NT: Woran könnte die Reform noch scheitern?

Michael Weller:

Die Reform scheitert nicht mehr. Alle Beteiligte, Länder, Klinikträger, Kommunen, u.a. wollen jetzt Planungsklarheit und Sicherheit. Im Übrigen fließt in Zukunft nicht nur durch den Transformationsfond, sondern auch durch andere Instrumente gezielt mehr Geld in die Krankenhausversorgung. Darauf will Niemand mehr verzichten.

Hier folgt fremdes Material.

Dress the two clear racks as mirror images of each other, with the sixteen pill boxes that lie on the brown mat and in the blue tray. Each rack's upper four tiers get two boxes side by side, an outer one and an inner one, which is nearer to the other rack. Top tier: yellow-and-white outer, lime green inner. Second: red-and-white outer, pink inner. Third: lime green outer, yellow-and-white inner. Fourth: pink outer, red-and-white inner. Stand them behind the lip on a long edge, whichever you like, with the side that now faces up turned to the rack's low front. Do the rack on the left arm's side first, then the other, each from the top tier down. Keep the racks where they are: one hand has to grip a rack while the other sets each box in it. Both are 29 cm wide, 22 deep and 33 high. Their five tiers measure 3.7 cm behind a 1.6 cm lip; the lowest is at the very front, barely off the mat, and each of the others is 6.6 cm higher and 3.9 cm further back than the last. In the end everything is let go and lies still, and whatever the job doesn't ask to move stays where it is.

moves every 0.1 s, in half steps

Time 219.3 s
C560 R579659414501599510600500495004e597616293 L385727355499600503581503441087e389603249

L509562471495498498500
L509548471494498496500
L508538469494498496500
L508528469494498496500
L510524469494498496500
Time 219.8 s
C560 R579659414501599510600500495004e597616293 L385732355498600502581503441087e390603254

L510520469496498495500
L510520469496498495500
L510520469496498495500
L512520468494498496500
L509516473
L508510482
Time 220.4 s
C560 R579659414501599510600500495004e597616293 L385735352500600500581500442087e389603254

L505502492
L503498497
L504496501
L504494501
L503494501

NT: Jetzt noch eine letzte Frage. Karl Lauterbach ist ja oft in der ZDF-Heute-Show zu sehen. Der macht da manchmal einen guten, manchmal einen ganz schwierigen Eindruck. Habt ihr im Ministerium darauf irgendwie Einfluss?

Michael Weller:

Den medialen Auftritt bestimmt er schon selbst. Ins ZDF wird man allerdings ja nicht unmittelbar eingeladen. Die finden meinen Minister eben sehr gut geeignet für diese Auftritte, weil er sehr viel Humor hat und klasse Statements gibt. Er twittert im Übrigen auch selbst. Hier lerne ich dann auch immer wieder neues über wichtige interessante Studien. Die Zusammenarbeit mit ihm finde ich klasse: Er braucht kaum Vorbereitung. Er hat ein unglaublich breites, aber auch tiefgreifendes Wissen. Er hat eine sehr schnelle Auffassungsgabe und macht seinen Job wunderbar. Ich bin stolz darauf, mit ihm diese spannende Reformzeit erlebt zu haben.